Serve with watercress and diced beetroot for some texture.
Mains tonight: It is Surf and Turf! 🙂 . Sweet and salty, spice crusted and grilled Kassler steak with pan- seared scallops on a bed of baby spinach and a marinade sauce. Yum!
What do you need? Serves 3
– 3 Kassler steaks. – Rice wine vinegar – spices- paprika, cinnamon, mixed pepper. Sugar
-Scallops. – baby spinach
What to do?
-Kassler steaks- Kassler is a cured in salt and smoked pork. So don’t add any extra salt. Onto a bowl add rice wine vinegar- 2 tbs, 1 tsp paprika, 1 tbs cinnamon, 1 tsp mixed pepper, 1 tbs of sugar. Combine and put in the kassler steaks and rub well. Leave for at least 3 hrs. Then remove from liquid and dry, sprinkle more paprika and pepper. Then grill until it has beautiful marks, then turn off grill but leaving the steaks in for 5 more min. This finishes the cooking. These are medium rare to medium.

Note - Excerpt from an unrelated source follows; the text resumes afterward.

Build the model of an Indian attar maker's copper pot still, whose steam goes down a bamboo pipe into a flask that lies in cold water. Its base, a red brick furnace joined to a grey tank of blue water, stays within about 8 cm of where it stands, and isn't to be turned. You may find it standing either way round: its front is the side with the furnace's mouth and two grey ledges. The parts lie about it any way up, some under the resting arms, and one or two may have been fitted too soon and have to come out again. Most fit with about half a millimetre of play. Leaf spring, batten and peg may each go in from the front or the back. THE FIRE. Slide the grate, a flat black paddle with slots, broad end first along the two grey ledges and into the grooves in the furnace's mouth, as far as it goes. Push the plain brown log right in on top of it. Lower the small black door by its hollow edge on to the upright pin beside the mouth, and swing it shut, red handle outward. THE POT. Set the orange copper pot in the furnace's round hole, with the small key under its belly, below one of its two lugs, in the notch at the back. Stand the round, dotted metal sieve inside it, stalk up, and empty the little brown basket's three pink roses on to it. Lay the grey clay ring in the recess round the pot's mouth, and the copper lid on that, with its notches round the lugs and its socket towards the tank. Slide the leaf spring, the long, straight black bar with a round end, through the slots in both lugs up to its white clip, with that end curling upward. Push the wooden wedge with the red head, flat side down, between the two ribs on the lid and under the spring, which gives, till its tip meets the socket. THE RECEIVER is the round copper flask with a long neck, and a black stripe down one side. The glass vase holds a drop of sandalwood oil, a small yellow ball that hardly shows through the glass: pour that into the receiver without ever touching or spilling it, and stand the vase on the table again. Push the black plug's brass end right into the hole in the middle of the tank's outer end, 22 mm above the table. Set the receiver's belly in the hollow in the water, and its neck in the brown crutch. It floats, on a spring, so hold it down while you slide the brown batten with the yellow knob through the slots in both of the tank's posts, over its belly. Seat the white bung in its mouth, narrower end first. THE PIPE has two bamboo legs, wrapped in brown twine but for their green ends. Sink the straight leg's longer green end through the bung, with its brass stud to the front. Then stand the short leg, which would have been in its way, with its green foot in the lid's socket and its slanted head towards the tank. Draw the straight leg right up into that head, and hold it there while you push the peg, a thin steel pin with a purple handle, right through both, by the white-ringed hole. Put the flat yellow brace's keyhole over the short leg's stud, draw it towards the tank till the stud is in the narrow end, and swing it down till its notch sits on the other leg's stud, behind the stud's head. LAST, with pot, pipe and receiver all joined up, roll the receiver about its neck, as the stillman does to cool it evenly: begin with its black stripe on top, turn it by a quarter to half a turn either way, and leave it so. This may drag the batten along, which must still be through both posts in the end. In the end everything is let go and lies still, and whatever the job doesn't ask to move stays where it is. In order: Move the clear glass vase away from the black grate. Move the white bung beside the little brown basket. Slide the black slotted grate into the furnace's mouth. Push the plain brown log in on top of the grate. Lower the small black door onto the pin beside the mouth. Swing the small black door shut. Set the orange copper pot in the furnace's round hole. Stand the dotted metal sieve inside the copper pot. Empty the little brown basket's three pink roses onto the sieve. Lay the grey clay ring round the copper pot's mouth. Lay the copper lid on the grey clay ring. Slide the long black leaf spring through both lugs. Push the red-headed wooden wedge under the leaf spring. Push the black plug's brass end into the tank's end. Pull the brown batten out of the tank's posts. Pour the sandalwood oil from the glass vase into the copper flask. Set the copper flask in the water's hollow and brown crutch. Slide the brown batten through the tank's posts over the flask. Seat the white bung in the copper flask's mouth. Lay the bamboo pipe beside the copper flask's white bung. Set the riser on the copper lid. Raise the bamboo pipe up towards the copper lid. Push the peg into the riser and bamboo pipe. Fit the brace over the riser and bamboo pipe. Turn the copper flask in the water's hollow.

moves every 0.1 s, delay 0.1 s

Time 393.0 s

– Sauce: take the liquid from the Kassler marinade and pour onto a pan, let it reduce and add stock and cream to tone down the vinegar and spice. Season to taste, sieve before serving. If vinegar still sharp, add cranberry juice to tone it down some more.
– Scallops- detach from shell, clean well and remove any sinew. Season with pepper and cayenne when clean. Pan- sear in a hot pan with olive oil until brown. Then remove from pan. This should take less than 2 min, unless you have the big fresh ones. In South Africa, we only get frozen scallops unfortunately.
– Baby spinach- lightly sauté in a pan with salt and pepper for 2 min, then remove from stove. The point, is to just bruise the spinach to release it’s favours.
Assemble and serve; Kassler on top of spinach and keep scallop shell for a pretty presentation.
Dessert: Lindt dark chocolate and coffee fondant. Anyone who knows me will tell you how much I suck at making desserts and especially the ones that involve making the pastry. My biggest problem is following instructions, never been a fan of following recipes, and desserts require you to do just that! So I hope this turns out well, I have the recipe ready 🙂
Recipe adapted from: http://www.picknpay.co.za/recipe-search-results/chocolate-fondant
– My twist was reducing the quantity of cocoa powder from 75 g to 40 g and increasing coffee from 2 tsp in 3 tsp of boiling water to 3 tsp in 4 tsp of water.
– Using Lindt 70% cocoa chocolate.
– Cake sprinkled with icing sugar before serving.
– Served with cream- 1/2 cup, whisked with 1 tbs if icing sugar and orange zest.
– garnish with a strawberry and mint.
And it turned out beautifully! The inside is so soft and goey. This is one of my few successful desserts ever! I’m very pleased 🙂
This definitely ended the night on a celebratory sweet note. It’s been a good evening and the food went down well. My dessert has left my husband speechless!